Глава 20

«Легче завоевывать, чем управлять. С помощью соответствующего рычага можно одним пальцем поколебать мир, но, чтобы поддерживать его, необходимы плечи Геракла.»

Жан Жак Руссо


На таких скоростях я буквально развоплотился, превратившись в катарсис чистой воли. Ткань этого жалкого мира не выдержала моего напора и порвалась, как лист бумаги. Реальность взвыла, содрогаясь под моим натиском: ее швы затрещали, излучая ослепительные, режущие глаза искры…

До вспышки! Она предстала абсолютным светом. Белой. Чистой. Убийственной в своей незамутненности. Она стерла все краски этого мира, выжгла сетчатку глаз дотла, оставив лишь ослепляющую, звонкую пустоту. Даже мои собственные янтарные искры, искры Второй Печати Солнца, на миг угасли, подавленные этой белизной чистилища.

Свет схлопнулся, будто прилив, отхлынувший на секунду. Я прошел сквозь зверя яростным лучом солнца. Прошил его насквозь…

Затем фокус сместился в одну точку. Передо мной предстала Химера. Живая. Ошеломленная. Но не сломленная. Ее зловонное дыхание, хриплое и булькающее, вырывалось из поврежденной львиной пасти клубами пара. Ее бронзовая шкура была не просто почерневшей — она обуглилась и местами отслаивалась, обнажая подпаленную, пульсирующую плоть темно-багрового цвета.

Львиная голова безжизненно повисла на перебитой, неестественно выгнутой шее. Единственный уцелевший глаз чудовища — мутный, стеклянный, лишенный звериного огня — тупо смотрел в небо.

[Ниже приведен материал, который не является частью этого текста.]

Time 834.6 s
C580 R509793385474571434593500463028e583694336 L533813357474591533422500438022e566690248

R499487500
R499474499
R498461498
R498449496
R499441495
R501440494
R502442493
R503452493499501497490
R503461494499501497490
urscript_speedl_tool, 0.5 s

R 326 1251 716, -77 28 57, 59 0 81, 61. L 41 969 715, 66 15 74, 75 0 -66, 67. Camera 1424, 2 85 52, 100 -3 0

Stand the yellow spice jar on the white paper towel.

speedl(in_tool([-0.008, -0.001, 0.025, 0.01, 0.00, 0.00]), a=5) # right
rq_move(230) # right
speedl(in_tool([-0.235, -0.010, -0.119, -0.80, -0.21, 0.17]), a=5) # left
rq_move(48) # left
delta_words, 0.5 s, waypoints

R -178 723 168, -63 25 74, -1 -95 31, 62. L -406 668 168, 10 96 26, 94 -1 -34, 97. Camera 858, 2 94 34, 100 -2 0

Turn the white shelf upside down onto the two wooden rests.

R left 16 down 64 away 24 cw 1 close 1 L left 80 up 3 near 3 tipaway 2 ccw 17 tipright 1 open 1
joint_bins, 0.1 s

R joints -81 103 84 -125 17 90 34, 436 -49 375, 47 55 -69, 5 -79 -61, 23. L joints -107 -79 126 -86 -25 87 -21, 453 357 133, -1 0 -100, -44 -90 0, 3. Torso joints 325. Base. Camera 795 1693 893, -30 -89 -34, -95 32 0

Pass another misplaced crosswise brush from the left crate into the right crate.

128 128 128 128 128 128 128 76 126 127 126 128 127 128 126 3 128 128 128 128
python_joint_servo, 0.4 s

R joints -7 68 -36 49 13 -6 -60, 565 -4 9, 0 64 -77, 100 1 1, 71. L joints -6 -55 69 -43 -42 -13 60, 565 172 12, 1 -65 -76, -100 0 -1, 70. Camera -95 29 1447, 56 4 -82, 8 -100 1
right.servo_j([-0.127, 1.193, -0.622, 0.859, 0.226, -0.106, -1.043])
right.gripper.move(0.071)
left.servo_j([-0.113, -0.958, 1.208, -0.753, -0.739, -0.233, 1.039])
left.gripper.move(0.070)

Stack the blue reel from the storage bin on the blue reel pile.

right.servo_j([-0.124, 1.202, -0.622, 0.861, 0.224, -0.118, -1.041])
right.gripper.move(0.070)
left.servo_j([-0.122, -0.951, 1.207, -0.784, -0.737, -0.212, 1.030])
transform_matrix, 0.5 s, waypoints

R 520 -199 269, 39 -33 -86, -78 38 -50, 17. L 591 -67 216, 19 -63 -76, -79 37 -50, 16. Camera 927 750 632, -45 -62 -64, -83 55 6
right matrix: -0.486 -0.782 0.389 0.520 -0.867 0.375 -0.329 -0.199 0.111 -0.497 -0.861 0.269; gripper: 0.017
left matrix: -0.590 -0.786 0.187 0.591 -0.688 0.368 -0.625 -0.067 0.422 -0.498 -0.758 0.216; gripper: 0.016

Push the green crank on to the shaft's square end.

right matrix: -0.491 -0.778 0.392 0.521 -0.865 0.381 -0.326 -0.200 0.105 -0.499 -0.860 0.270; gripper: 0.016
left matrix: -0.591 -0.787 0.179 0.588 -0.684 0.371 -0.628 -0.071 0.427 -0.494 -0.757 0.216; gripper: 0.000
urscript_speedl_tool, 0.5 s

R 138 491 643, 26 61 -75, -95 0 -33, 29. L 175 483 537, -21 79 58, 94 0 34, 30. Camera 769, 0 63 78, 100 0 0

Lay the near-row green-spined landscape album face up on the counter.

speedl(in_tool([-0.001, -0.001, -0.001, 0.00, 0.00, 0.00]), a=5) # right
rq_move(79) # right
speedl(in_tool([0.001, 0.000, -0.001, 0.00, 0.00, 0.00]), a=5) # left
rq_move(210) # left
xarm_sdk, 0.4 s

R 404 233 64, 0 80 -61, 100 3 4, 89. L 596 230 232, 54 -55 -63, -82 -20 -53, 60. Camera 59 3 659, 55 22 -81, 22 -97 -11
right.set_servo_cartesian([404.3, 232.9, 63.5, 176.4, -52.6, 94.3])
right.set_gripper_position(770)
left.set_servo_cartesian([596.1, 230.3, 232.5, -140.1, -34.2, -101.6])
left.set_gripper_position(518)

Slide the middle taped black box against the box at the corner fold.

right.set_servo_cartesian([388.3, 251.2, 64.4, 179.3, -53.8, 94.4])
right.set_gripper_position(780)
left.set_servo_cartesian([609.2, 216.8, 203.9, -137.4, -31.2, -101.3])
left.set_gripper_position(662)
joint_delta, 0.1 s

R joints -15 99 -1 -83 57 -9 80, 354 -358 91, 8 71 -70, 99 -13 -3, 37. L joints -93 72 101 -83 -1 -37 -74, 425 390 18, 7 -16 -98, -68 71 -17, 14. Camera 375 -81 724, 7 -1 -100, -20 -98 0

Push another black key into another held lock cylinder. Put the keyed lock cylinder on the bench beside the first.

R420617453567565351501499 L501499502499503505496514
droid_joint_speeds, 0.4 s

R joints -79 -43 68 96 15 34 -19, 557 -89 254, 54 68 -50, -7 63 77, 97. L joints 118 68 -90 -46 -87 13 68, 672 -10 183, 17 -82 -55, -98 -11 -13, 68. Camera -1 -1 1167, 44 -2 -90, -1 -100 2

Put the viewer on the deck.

А одно крыло… оно было жалким, искореженным лоскутом кожи и комком перебитых костяных спиц, бессильно волочившимся по земле.

Но вот копыта зверобога… Могучие, кованые, они все еще впивались в расплавленную, остекленевшую землю, удерживая колоссальный вес монстра.

И из ран чудовища, зияющих, как ворота в иную гнилую реальность, сочилась густая, пузырящаяся жижа. Она мерцала больным фиолетовым светом. Всполохи ауры вокруг нее смердели протухшим мясом и застоявшейся кровью. Чистая Скверна. Та же, что и у Свинца в его последние секунды жизни. Только здесь… она была более концентрированной. Как ядро радиоактивной заразы. Проклятый источник гнили.

Короткой вспышкой я материализовался над химерой. Мои ступни вонзились в ее горячую, дымящуюся спину, между лопаток, где броня была тоньше. Пламя от обугленной шкуры лизало голенища сапог. Кольцо на моем пальце пылало янтарным гневом, но Источник внутри меня был пуст, он был выжжен дотла безумием трансформации в Молнию и титаническими затратами на Золотой Купол. Каждая клетка ныла от опустошения, мышцы дрожали мелкой дрожью. Все-таки тело, которое мне досталось от Николая, было еще слишком слабым для настоящих шедевров магии…

Я поднял руку, и на ней вспыхнула молния. Она ударила в спину монстра. Но не для удара милосердия, а для диагностики. Для ослабления. Чтобы вскрыть нарыв и добраться до гноя.

«Добей гадину, хозяин! Я дам тебе еще сил! Влей в меня Скверну, а я переварю! Я голодна!» — голос Мак, истеричный и восторженный одновременно, прорвался сквозь оглушительный звон в ушах, как игла.

«Она… она как демон из книг! Из самых страшных фолиантов Тайного Отдела! Чистая Тьма! Живая Погибель!» — шепот Призрака Николая, полный первобытного ужаса, смешался с криком Мак, создавая дисгармоничный хор в моем сознании. Его страх был осязаем, как холодный пот на моей спине.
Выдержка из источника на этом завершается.